Figure 3 shows results of running this benchmark in 16 versions, generating between 10 000 and 40 000 primes with arbiter buffer sizes ranging between 128 and 2024 events. The overheads of running the monitor are small, do not differ between different arbiter buffer sizes, and longer runs amortize the initial cost of dynamic instrumentation. We created a setting where one of the programs generates a faulty prime about once every 10 events and measured how many of these discrepancies the monitor can find (which depends on how many events are dropped). Unsurprisingly, larger buffer sizes are better at balancing out the scheduling differences that let the programs get out of sync. As long as the programs run at the same speed, there should be a finite arbiter buffer size that counters the desynchronization. In these experiments, this size is 512 elements.

Primes with TeSSLa We experimented with a variation of the benchmark that uses a very simple TeSSLa  [17, 41] specification receiving two streams for each prime generator (i.e., four streams in total): one stream of indexed primes as in the original experiment, and the other with hole events. The specification expects the streams to be perfectly lined up and checks that, whenever the last-seen pairs on both streams have the same index, they also contain the same prime (and ignores non-aligned pairs of primes). We wrote three variants of an arbiter to go in front of that TeSSLa monitor:

  1. 1.

    the forward arbiter just forwards events as they come; it is equivalent to writing a script that parses output of generators and (atomically) feeds events into a pipe from which TeSSLa reads events.

  2. 2.

    the alternate arbiter always forwards the event from the stream where we have seen fewer events so far; if streams happen to be aligned (that is, contain no or only equally-sized hole events), the events will perfectly alternate.

  3. 3.

    the align arbiter is the one we used in our original implementation to intelligently align both streams

Fig. 4.
figure 4

Percentage of primes checked and errors found (of \(40\,000\) events in total) by the TeSSLa monitor for different arbiter specifications and arbiter buffer sizes.

Figure 4 shows the impact of these different arbiter designs on how well the monitor is able to do its task, and that indeed more active arbiters yield better results—without them, the streams are perfectly aligned less than \(1\%\) of the time.

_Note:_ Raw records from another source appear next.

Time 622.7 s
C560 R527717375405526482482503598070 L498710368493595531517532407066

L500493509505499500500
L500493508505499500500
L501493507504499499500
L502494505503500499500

While one could write similar functionality to align different, unsynchronized streams in TeSSLa directly, the language does not easily support this. As such, a combination of TeSSLa and Vamos allows simpler specifications in a higher-level monitoring language, dealing with the correct ordering and preprocessing of events on the middleware level.

6.3 Bank

In this classic verification scenario, we wrote an interactive console application simulating a banking interface. Users can check bank account balances, and deposit, withdraw, or transfer money to and from various accounts. The condition we want to check is that no operations should be permitted that would allow an account balance to end up below 0.

We use an event source that employs DynamoRIO [9] to dynamically instrument the program to capture its inputs and outputs, which it parses to forward the relevant information to the monitor. The monitor in turn starts out with no knowledge about any of the account balances (and resets any gathered knowledge when hole events indicate that some information was lost), but discovers them through some of the observations it makes: the result of a check balance operation gives precise knowledge about an account’s balance, while the success or failure of the deposit/withdraw/transfer operations provides lower and upper bounds on the potential balances. For example, if a withdrawal of some amount fails, this amount provides an upper bound on an account’s balance, and any higher successive withdrawal attempt must surely fail too.

In the spirit of third-party monitoring, however, the stateful interface does not necessarily make it easy to derive these higher level events. For example, there is no individual confirmation that says that the withdrawal of some amount from some account was successful or not. Instead, the user selects an account, then the withdraw action, is then prompted which amount they would like to withdraw from said account, and after entering said amount, the system only displays a message that the withdrawal failed or was successful. The event source parses each individual step and provides them on two separate streams, one for the inputs and one for the outputs. This is where Vamos’ higher-level event recognition capabilities (see also the example in Section 4.1) allow the arbiter to recognize the higher-level events to forward to the monitor, which itself is therefore again much easier to specify.

To conduct measurements, we randomly generated \(10\,000\) (well-formed) inputs and fed them to the banking application as fast as possible. We also let the application generate erroneous outputs (wrong balances, swapping success and failure messages) at random and measured how many those our best-effort third-party monitor was able to detect. The size of the source buffer was one page (128 events) and we varied the size of arbiter buffers from 4 to 2048.

Fig. 5.
figure 5

Results of monitoring a simple banking simulator with Vamos monitor (left) and TeSSLa monitor (right). Boxplots show the difference in the number of reported errors versus the number of errors the application made, in percent.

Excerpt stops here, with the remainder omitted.